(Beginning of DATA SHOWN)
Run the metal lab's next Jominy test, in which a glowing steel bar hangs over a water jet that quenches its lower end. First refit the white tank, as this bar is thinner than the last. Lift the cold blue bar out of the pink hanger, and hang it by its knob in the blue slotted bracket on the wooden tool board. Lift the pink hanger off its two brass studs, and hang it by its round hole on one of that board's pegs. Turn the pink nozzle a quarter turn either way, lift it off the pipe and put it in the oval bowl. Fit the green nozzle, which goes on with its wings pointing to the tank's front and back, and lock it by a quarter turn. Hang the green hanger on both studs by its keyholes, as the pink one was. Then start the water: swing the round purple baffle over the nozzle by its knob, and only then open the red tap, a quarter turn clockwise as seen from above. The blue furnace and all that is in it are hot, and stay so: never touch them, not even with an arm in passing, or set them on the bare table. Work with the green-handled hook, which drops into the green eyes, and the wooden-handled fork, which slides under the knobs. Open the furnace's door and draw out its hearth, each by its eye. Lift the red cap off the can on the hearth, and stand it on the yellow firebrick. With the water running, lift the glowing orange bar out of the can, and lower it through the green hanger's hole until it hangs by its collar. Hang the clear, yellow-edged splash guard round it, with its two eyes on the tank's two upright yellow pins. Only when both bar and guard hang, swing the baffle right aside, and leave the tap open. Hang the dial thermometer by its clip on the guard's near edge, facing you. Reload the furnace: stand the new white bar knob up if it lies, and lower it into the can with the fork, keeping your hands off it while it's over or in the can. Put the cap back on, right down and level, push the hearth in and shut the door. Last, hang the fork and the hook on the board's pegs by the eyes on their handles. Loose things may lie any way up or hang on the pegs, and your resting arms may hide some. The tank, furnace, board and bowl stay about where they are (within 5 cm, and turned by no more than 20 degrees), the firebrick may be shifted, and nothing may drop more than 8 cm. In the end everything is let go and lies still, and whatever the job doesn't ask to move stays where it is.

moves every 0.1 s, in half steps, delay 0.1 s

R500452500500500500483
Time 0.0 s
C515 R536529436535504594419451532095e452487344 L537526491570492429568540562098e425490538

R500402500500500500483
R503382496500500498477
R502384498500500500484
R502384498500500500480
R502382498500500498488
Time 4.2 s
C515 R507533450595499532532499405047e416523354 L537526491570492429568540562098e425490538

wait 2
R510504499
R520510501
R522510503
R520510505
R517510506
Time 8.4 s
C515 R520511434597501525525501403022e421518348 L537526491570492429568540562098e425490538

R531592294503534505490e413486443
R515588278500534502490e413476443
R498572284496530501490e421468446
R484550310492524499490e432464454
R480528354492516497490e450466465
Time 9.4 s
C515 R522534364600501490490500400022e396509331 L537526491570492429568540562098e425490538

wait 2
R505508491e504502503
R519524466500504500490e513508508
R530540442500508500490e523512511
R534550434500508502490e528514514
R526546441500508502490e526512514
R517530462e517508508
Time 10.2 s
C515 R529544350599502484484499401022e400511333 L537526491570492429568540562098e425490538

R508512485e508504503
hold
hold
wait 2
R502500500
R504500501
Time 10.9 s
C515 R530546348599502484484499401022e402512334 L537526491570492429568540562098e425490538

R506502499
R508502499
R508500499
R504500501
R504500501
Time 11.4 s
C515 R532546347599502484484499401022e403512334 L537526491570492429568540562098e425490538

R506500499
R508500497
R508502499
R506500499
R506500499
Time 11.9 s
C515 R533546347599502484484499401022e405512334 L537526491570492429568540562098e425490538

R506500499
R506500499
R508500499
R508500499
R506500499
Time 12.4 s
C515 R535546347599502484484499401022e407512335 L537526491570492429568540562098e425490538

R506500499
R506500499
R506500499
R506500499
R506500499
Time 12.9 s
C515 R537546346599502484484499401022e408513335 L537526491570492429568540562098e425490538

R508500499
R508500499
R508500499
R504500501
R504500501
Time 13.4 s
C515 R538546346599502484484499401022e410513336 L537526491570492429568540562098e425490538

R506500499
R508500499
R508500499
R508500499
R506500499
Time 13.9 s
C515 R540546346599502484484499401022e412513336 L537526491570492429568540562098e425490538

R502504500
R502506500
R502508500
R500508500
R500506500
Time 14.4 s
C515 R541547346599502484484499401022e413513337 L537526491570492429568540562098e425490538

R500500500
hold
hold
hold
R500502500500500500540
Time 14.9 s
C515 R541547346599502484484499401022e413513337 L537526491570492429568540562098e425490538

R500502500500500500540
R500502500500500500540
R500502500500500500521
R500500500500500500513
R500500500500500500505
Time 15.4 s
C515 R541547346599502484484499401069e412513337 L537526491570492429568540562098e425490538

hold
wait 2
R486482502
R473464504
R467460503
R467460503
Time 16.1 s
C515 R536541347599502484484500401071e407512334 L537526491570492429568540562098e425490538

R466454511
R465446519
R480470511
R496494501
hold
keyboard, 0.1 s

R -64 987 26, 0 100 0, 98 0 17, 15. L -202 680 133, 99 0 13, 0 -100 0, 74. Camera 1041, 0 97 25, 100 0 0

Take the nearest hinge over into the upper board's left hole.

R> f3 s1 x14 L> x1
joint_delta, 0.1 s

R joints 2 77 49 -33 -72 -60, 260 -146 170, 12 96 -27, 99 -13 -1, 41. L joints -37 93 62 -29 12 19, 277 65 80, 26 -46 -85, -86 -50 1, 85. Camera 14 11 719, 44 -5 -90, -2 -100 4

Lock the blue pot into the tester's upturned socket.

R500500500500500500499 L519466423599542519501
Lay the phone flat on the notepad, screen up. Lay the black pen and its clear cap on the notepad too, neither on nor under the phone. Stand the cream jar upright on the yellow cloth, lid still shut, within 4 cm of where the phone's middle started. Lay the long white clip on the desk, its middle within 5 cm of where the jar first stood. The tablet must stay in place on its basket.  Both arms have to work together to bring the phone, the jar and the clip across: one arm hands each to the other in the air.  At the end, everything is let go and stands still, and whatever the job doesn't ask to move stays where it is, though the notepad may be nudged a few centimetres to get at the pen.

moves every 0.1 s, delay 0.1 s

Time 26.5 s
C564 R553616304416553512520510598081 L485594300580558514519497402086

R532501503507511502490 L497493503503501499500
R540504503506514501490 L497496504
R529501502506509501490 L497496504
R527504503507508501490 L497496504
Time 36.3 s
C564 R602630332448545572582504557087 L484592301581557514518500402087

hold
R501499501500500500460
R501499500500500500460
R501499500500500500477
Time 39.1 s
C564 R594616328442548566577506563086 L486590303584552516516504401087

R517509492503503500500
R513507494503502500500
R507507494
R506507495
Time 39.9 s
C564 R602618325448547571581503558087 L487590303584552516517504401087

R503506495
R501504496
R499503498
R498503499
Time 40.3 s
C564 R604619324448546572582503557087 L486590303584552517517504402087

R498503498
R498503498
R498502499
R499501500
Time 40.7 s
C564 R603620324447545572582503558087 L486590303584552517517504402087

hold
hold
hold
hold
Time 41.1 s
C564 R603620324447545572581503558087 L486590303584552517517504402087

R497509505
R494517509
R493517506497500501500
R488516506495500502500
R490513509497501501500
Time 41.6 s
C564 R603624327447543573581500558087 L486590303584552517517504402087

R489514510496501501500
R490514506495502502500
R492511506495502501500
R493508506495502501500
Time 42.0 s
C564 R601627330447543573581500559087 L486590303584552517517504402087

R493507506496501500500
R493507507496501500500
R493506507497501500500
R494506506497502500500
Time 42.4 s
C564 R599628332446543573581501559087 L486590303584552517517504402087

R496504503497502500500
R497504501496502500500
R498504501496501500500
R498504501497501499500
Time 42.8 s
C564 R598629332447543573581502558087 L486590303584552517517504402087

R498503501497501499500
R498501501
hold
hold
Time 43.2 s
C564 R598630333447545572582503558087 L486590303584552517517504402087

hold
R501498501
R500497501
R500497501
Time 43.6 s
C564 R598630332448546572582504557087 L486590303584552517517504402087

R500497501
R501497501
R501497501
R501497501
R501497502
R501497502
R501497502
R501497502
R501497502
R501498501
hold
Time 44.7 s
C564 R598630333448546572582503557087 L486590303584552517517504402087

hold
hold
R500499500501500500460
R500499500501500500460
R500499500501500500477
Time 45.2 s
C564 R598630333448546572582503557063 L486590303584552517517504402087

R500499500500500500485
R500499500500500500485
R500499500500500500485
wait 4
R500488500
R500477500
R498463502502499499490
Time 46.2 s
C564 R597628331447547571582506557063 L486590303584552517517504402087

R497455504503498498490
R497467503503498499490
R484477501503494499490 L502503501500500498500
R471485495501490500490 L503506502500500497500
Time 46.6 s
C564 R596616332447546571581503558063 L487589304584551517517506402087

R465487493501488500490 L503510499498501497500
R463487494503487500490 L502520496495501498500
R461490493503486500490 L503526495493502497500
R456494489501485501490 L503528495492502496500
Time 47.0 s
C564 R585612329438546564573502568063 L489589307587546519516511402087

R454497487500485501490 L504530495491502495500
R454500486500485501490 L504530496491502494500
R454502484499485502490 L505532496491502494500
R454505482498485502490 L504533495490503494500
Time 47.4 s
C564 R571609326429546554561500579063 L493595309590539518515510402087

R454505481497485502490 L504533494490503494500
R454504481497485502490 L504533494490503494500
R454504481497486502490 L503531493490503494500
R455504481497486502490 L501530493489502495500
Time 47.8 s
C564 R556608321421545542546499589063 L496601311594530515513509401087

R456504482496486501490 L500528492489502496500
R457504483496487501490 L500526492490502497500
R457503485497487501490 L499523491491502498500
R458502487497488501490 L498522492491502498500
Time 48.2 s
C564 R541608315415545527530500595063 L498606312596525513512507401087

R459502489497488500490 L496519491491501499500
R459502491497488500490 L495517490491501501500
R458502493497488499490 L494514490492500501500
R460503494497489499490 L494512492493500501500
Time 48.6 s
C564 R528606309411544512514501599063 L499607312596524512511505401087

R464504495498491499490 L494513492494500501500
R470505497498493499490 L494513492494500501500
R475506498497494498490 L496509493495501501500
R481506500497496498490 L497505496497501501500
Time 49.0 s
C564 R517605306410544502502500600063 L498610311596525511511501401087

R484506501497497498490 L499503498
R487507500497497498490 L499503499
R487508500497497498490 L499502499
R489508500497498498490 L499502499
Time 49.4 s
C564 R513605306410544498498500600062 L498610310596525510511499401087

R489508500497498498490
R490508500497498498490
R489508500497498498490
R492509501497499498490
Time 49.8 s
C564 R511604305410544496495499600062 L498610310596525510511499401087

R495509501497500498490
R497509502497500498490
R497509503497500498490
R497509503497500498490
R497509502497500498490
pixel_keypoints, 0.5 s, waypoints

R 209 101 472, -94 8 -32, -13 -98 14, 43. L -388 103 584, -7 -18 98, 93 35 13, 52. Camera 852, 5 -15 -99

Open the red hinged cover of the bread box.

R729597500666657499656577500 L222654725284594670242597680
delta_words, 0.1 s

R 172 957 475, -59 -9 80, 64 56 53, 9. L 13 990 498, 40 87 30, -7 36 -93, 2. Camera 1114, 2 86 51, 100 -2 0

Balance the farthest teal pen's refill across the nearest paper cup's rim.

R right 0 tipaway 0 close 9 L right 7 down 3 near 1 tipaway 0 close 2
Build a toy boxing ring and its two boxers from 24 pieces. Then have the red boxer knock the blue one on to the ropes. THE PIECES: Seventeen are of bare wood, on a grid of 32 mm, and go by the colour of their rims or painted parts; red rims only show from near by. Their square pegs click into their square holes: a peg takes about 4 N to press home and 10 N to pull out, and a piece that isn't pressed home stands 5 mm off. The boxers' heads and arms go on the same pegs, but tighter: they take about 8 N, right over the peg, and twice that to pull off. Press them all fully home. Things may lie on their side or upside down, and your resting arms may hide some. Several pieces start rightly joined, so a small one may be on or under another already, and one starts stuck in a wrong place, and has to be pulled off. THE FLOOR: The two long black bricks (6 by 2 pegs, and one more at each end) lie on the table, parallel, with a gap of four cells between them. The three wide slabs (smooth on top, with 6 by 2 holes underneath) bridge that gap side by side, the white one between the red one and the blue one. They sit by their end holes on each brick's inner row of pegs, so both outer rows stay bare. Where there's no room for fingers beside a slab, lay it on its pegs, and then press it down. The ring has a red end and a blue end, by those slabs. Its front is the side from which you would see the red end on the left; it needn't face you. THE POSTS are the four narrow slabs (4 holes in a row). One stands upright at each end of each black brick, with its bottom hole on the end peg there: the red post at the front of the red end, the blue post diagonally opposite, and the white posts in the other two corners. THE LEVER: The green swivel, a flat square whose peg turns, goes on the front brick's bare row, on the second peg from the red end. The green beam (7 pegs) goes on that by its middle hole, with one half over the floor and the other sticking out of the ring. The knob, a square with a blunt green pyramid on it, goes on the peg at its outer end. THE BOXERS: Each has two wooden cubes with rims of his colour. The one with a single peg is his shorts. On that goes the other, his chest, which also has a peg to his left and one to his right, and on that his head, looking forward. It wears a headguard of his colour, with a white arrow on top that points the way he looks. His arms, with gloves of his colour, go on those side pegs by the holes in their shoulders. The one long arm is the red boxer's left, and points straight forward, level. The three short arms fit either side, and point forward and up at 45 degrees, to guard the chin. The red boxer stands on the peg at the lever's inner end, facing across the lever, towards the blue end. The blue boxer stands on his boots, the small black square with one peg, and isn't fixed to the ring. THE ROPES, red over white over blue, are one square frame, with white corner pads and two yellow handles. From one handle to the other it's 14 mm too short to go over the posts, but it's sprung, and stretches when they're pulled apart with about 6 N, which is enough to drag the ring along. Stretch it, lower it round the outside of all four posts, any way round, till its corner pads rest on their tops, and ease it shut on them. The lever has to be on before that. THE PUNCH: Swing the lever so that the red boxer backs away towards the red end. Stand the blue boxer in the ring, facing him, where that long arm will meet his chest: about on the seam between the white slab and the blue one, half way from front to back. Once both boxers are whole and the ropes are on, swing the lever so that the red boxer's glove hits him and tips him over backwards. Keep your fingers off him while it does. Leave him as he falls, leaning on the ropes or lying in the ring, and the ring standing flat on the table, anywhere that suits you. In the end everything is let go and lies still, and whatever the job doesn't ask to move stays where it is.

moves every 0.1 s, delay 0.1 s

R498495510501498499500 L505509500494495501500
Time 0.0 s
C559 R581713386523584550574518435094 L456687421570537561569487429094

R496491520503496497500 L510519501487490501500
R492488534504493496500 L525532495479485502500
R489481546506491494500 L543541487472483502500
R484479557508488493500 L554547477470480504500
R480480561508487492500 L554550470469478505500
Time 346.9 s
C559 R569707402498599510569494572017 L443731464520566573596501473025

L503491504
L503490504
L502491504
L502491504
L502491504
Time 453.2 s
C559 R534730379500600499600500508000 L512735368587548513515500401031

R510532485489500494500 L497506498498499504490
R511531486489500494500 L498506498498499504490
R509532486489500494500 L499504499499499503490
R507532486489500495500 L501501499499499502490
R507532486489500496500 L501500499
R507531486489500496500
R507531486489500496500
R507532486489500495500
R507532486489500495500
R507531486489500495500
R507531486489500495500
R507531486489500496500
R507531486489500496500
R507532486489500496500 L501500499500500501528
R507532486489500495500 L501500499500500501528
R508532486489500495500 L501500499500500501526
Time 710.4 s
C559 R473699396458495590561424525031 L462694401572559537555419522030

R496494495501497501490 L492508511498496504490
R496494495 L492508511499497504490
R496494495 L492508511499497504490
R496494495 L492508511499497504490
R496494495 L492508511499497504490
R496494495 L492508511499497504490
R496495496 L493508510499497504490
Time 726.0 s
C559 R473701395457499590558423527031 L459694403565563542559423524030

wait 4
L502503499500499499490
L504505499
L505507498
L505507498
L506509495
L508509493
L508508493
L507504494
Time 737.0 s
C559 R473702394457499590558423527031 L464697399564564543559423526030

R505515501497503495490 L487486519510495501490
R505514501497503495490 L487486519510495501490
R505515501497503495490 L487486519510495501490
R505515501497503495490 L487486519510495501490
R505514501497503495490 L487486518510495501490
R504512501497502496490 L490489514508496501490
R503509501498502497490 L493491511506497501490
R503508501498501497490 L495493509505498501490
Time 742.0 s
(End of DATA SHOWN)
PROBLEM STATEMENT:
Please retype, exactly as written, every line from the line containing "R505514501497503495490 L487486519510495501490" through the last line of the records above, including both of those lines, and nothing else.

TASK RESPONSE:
R505514501497503495490 L487486519510495501490
R505515501497503495490 L487486519510495501490
R505515501497503495490 L487486519510495501490
R505514501497503495490 L487486518510495501490
R504512501497502496490 L490489514508496501490
R503509501498502497490 L493491511506497501490
R503508501498501497490 L495493509505498501490
Time 742.0 s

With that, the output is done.